More by Wenfeng Liang, Yunfan Shao, Yu-Ming Chen, and Yu Zhu*
Cite this: ACS Appl. Energy Mater. 2018, 1, 11, 6064–6071
Publication Date:November 1, 2018
Abstract
A highly conductive and electrochemically stable dual-salt solid polymer electrolyte (SPE) for a high-capacity cathode was developed. A phase-diagram approach was adopted to provide rational guidance for achieving a high ionic conductivity (over 1.76 mS/cm at 30 °C). The synergy of combining different salts rendered superior electrochemical stability to the SPE with an electrochemical window from 0 to 5 V (vs Li+/Li) in linear sweep voltammetry and up to 4.15 V in lithium metal batteries (LMBs).
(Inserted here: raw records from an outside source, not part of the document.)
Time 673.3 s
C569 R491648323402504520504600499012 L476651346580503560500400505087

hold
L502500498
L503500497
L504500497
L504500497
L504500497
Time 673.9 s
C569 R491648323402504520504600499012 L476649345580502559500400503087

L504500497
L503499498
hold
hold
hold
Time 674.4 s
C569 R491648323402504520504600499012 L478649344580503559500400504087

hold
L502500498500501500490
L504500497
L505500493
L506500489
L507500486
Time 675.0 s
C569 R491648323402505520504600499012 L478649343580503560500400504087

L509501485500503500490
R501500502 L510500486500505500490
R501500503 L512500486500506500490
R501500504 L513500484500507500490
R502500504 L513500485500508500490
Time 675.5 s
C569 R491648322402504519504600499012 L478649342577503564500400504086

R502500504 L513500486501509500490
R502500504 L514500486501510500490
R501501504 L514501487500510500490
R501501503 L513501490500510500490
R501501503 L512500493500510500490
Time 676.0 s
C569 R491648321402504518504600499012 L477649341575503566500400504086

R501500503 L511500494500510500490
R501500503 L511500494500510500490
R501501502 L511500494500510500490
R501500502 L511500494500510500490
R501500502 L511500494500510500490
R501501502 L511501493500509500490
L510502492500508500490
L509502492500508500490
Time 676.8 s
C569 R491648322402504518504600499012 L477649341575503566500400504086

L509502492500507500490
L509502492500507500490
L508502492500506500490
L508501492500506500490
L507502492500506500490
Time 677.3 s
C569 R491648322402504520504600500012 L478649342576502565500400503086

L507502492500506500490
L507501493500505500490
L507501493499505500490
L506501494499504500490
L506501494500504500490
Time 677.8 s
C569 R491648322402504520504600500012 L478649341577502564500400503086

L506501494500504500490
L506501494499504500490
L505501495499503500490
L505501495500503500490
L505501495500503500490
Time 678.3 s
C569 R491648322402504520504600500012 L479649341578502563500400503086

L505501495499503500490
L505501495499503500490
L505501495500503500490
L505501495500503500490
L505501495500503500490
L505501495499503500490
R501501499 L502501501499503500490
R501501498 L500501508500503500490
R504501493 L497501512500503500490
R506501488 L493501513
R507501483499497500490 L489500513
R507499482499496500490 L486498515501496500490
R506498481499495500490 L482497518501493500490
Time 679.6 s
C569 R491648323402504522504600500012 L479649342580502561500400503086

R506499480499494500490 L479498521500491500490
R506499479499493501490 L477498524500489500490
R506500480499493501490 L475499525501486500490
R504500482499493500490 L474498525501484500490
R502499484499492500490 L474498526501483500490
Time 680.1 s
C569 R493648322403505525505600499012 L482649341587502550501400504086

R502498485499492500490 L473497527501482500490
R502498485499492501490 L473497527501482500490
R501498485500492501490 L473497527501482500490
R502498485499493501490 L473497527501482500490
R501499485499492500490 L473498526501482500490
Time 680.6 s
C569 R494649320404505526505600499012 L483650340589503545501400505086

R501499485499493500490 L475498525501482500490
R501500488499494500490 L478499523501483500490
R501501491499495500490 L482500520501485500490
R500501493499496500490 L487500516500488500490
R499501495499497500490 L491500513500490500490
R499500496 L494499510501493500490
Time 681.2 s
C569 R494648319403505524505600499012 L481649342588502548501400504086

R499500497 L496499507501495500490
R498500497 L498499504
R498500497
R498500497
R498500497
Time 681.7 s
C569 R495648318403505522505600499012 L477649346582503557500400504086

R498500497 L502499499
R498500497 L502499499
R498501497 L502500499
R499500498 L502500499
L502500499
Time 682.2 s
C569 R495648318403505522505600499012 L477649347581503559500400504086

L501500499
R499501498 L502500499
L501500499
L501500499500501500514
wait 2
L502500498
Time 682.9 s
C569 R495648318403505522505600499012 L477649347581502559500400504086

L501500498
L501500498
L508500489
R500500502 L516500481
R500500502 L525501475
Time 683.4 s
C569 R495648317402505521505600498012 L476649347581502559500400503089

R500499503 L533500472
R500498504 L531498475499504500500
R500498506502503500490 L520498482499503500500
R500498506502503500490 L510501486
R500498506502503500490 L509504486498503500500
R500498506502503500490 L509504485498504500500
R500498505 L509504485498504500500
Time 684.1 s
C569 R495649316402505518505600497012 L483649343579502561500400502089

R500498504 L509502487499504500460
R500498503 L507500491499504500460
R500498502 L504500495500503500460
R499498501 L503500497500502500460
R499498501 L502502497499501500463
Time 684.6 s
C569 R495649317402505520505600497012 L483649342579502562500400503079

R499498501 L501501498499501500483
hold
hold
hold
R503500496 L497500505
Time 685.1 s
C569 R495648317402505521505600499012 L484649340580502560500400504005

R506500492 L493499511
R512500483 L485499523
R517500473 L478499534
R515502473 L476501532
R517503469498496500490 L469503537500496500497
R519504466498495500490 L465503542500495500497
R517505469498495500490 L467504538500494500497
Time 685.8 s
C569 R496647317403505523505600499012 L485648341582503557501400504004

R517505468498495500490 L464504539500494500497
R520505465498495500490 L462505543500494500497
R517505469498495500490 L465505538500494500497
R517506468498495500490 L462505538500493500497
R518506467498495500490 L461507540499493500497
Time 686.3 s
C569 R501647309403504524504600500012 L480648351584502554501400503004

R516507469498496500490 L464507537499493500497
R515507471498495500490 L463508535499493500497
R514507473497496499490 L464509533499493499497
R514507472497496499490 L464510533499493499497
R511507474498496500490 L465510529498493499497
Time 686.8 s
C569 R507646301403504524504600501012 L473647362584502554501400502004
The SPE exhibited outstanding long-term stability performance in lithium plating/stripping experiments under current densities from 0.08 to 0.5 mA/cm2. The solid-state lithium metal batteries (with an LiNi0.8Co0.15Al0.05O2, NCA, cathode) exhibited initial capacities of 165 mAh/g at a rate of 0.1 C and 113 mAh/g at a rate of 1 C at 30 °C. The average Coulombic efficiency of solid-state batteries was over 99.99% in the first 1000 cycles at a rate of 1 C, and the capacity retention was 66% after 1000 cycles. In addition, the per cycle capacity fading after the initial 100 cycles was only 0.017%/cycle. The results demonstrate that the SPE is a promising candidate electrolyte for a high-energy-density solid-state lithium metal battery.
1. Introduction
Since the commercialization of lithium ion batteries (LIBs) in 1990s, (1) rechargeable lithium batteries have become the most attractive battery technology, used widely in portable electronics and recently being implemented in electrical vehicles and large-scale grid-energy storage systems. (2−6) However, the low power and energy density of current LIB electrodes and potential safety concerns regarding the flammable organic solvent based electrolytes hinder the further utilization of LIBs in many emerging applications. (7,8) Extensive research has been conducted to develop superior alternative electrode materials to improve the energy density of LIBs. (9−12) Among those new materials, a lithium metal anode is the holy grail for future lithium batteries due to the high theoretical specific capacity (3860 mAh/g), the low redox potential (−3.04 V vs standard hydrogen electrode), and the low mass density (0.56 g/cm3). (13) However, despite substantial efforts toward developing lithium metal batteries (LMBs), their practical applications have remained stagnant due to several challenges. First, the flammable organic liquid electrolyte is a potential safety issue, which would be particularly severe with the failure of a lithium metal anode based battery. Second, the uneven lithium plating/stripping process on the lithium metal electrode would result in uncontrollable dendritic growth, which may penetrate the separator and cause an internal short circuit, leading to battery thermal runaway. (14−16) Finally, the unstable solid electrolyte interphase formation on the lithium metal anode could continuously consume the electrolyte and lithium source in the battery, resulting in a decrease in Coulombic efficiency and an increase in cell impedance. (17,18) As such, the implementation of a lithium metal anode in current lithium ion batteries to replace the graphite anode is essential to enhance energy density but challenging. In addition, the successful implementation of a lithium metal anode also serves as a basis for many techniques beyond lithium ion batteries such as a lithium–sulfur battery and a lithium–oxygen battery. (19,20)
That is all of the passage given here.